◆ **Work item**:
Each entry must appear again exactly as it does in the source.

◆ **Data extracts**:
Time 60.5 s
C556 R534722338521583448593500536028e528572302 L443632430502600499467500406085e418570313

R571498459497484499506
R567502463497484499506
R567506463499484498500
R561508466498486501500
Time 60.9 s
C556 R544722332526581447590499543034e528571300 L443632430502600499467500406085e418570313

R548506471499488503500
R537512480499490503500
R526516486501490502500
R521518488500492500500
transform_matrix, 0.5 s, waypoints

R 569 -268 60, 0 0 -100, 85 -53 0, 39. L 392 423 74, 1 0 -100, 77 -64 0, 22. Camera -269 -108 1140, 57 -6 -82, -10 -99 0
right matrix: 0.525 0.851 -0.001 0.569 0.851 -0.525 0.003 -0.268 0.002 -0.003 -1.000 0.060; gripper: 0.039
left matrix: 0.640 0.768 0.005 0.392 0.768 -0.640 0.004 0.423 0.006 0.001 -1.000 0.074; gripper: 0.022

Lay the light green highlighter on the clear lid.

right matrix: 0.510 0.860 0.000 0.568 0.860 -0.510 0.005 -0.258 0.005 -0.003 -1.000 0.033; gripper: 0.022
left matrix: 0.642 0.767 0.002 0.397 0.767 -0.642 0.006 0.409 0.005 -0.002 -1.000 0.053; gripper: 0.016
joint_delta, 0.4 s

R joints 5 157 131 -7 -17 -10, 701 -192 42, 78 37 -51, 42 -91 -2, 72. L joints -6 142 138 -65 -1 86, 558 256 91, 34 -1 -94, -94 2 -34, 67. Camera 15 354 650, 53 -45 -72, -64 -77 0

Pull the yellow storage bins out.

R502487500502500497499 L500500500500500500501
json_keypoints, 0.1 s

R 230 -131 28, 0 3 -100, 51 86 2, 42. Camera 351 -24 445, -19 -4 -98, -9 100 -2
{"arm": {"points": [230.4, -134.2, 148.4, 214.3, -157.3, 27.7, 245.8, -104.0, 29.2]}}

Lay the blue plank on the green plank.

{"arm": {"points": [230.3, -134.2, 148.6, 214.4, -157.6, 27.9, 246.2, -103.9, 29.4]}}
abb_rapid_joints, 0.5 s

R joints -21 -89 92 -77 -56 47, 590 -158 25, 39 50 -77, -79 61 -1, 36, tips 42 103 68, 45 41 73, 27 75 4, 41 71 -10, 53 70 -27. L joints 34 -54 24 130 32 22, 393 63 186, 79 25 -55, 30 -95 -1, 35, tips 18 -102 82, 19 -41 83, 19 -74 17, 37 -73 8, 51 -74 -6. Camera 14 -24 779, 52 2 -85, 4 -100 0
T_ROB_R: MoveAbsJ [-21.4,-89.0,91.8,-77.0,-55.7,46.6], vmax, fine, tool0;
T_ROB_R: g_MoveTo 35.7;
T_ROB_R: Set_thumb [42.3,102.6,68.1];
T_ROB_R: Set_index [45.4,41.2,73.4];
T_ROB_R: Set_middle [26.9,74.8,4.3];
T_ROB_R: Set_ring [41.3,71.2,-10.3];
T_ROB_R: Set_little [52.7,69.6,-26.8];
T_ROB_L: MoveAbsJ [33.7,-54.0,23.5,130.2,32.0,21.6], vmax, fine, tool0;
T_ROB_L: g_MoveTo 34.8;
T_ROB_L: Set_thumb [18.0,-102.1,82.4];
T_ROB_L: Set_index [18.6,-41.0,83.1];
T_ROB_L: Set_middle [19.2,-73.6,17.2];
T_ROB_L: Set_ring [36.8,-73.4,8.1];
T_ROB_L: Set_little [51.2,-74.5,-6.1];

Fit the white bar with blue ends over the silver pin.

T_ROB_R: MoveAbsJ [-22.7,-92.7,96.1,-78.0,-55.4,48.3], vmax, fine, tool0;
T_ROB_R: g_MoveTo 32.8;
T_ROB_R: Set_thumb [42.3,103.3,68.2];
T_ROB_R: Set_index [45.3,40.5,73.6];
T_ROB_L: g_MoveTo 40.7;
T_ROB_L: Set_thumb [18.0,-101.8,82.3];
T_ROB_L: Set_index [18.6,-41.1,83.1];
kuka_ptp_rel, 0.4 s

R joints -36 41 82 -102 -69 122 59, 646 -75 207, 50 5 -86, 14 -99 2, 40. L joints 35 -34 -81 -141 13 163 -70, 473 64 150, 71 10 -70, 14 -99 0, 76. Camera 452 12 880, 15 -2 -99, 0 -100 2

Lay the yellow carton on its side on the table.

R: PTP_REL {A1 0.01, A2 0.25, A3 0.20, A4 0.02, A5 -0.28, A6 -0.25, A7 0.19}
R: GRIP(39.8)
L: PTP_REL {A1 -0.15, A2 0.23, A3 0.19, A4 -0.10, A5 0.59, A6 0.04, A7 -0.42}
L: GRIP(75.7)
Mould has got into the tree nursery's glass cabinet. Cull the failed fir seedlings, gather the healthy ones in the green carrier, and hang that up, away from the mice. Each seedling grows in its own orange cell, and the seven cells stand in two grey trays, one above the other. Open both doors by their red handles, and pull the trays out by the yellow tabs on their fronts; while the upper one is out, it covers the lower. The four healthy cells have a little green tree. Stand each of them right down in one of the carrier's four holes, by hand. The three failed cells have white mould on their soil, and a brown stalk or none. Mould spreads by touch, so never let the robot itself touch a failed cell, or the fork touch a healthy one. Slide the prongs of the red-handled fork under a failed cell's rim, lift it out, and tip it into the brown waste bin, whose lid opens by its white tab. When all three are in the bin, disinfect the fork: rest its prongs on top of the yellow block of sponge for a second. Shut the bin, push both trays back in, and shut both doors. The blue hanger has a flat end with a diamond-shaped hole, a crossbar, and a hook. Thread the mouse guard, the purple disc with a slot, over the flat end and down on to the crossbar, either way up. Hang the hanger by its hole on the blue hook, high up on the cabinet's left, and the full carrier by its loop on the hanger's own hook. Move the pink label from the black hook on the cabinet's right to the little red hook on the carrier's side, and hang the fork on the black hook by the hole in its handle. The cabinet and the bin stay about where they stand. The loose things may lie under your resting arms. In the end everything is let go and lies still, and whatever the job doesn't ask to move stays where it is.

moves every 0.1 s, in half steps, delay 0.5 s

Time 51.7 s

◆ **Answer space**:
Time 60.5 s
C556 R534722338521583448593500536028e528572302 L443632430502600499467500406085e418570313

R571498459497484499506
R567502463497484499506
R567506463499484498500
R561508466498486501500
Time 60.9 s
C556 R544722332526581447590499543034e528571300 L443632430502600499467500406085e418570313

R548506471499488503500
R537512480499490503500
R526516486501490502500
R521518488500492500500
transform_matrix, 0.5 s, waypoints

R 569 -268 60, 0 0 -100, 85 -53 0, 39. L 392 423 74, 1 0 -100, 77 -64 0, 22. Camera -269 -108 1140, 57 -6 -82, -10 -99 0
right matrix: 0.525 0.851 -0.001 0.569 0.851 -0.525 0.003 -0.268 0.002 -0.003 -1.000 0.060; gripper: 0.039
left matrix: 0.640 0.768 0.005 0.392 0.768 -0.640 0.004 0.423 0.006 0.001 -1.000 0.074; gripper: 0.022

Lay the light green highlighter on the clear lid.

right matrix: 0.510 0.860 0.000 0.568 0.860 -0.510 0.005 -0.258 0.005 -0.003 -1.000 0.033; gripper: 0.022
left matrix: 0.642 0.767 0.002 0.397 0.767 -0.642 0.006 0.409 0.005 -0.002 -1.000 0.053; gripper: 0.016
joint_delta, 0.4 s

R joints 5 157 131 -7 -17 -10, 701 -192 42, 78 37 -51, 42 -91 -2, 72. L joints -6 142 138 -65 -1 86, 558 256 91, 34 -1 -94, -94 2 -34, 67. Camera 15 354 650, 53 -45 -72, -64 -77 0

Pull the yellow storage bins out.

R502487500502500497499 L500500500500500500501
json_keypoints, 0.1 s

R 230 -131 28, 0 3 -100, 51 86 2, 42. Camera 351 -24 445, -19 -4 -98, -9 100 -2
{"arm": {"points": [230.4, -134.2, 148.4, 214.3, -157.3, 27.7, 245.8, -104.0, 29.2]}}

Lay the blue plank on the green plank.

{"arm": {"points": [230.3, -134.2, 148.6, 214.4, -157.6, 27.9, 246.2, -103.9, 29.4]}}
abb_rapid_joints, 0.5 s

R joints -21 -89 92 -77 -56 47, 590 -158 25, 39 50 -77, -79 61 -1, 36, tips 42 103 68, 45 41 73, 27 75 4, 41 71 -10, 53 70 -27. L joints 34 -54 24 130 32 22, 393 63 186, 79 25 -55, 30 -95 -1, 35, tips 18 -102 82, 19 -41 83, 19 -74 17, 37 -73 8, 51 -74 -6. Camera 14 -24 779, 52 2 -85, 4 -100 0
T_ROB_R: MoveAbsJ [-21.4,-89.0,91.8,-77.0,-55.7,46.6], vmax, fine, tool0;
T_ROB_R: g_MoveTo 35.7;
T_ROB_R: Set_thumb [42.3,102.6,68.1];
T_ROB_R: Set_index [45.4,41.2,73.4];
T_ROB_R: Set_middle [26.9,74.8,4.3];
T_ROB_R: Set_ring [41.3,71.2,-10.3];
T_ROB_R: Set_little [52.7,69.6,-26.8];
T_ROB_L: MoveAbsJ [33.7,-54.0,23.5,130.2,32.0,21.6], vmax, fine, tool0;
T_ROB_L: g_MoveTo 34.8;
T_ROB_L: Set_thumb [18.0,-102.1,82.4];
T_ROB_L: Set_index [18.6,-41.0,83.1];
T_ROB_L: Set_middle [19.2,-73.6,17.2];
T_ROB_L: Set_ring [36.8,-73.4,8.1];
T_ROB_L: Set_little [51.2,-74.5,-6.1];

Fit the white bar with blue ends over the silver pin.

T_ROB_R: MoveAbsJ [-22.7,-92.7,96.1,-78.0,-55.4,48.3], vmax, fine, tool0;
T_ROB_R: g_MoveTo 32.8;
T_ROB_R: Set_thumb [42.3,103.3,68.2];
T_ROB_R: Set_index [45.3,40.5,73.6];
T_ROB_L: g_MoveTo 40.7;
T_ROB_L: Set_thumb [18.0,-101.8,82.3];
T_ROB_L: Set_index [18.6,-41.1,83.1];
kuka_ptp_rel, 0.4 s

R joints -36 41 82 -102 -69 122 59, 646 -75 207, 50 5 -86, 14 -99 2, 40. L joints 35 -34 -81 -141 13 163 -70, 473 64 150, 71 10 -70, 14 -99 0, 76. Camera 452 12 880, 15 -2 -99, 0 -100 2

Lay the yellow carton on its side on the table.

R: PTP_REL {A1 0.01, A2 0.25, A3 0.20, A4 0.02, A5 -0.28, A6 -0.25, A7 0.19}
R: GRIP(39.8)
L: PTP_REL {A1 -0.15, A2 0.23, A3 0.19, A4 -0.10, A5 0.59, A6 0.04, A7 -0.42}
L: GRIP(75.7)
Mould has got into the tree nursery's glass cabinet. Cull the failed fir seedlings, gather the healthy ones in the green carrier, and hang that up, away from the mice. Each seedling grows in its own orange cell, and the seven cells stand in two grey trays, one above the other. Open both doors by their red handles, and pull the trays out by the yellow tabs on their fronts; while the upper one is out, it covers the lower. The four healthy cells have a little green tree. Stand each of them right down in one of the carrier's four holes, by hand. The three failed cells have white mould on their soil, and a brown stalk or none. Mould spreads by touch, so never let the robot itself touch a failed cell, or the fork touch a healthy one. Slide the prongs of the red-handled fork under a failed cell's rim, lift it out, and tip it into the brown waste bin, whose lid opens by its white tab. When all three are in the bin, disinfect the fork: rest its prongs on top of the yellow block of sponge for a second. Shut the bin, push both trays back in, and shut both doors. The blue hanger has a flat end with a diamond-shaped hole, a crossbar, and a hook. Thread the mouse guard, the purple disc with a slot, over the flat end and down on to the crossbar, either way up. Hang the hanger by its hole on the blue hook, high up on the cabinet's left, and the full carrier by its loop on the hanger's own hook. Move the pink label from the black hook on the cabinet's right to the little red hook on the carrier's side, and hang the fork on the black hook by the hole in its handle. The cabinet and the bin stay about where they stand. The loose things may lie under your resting arms. In the end everything is let go and lies still, and whatever the job doesn't ask to move stays where it is.

moves every 0.1 s, in half steps, delay 0.5 s

Time 51.7 s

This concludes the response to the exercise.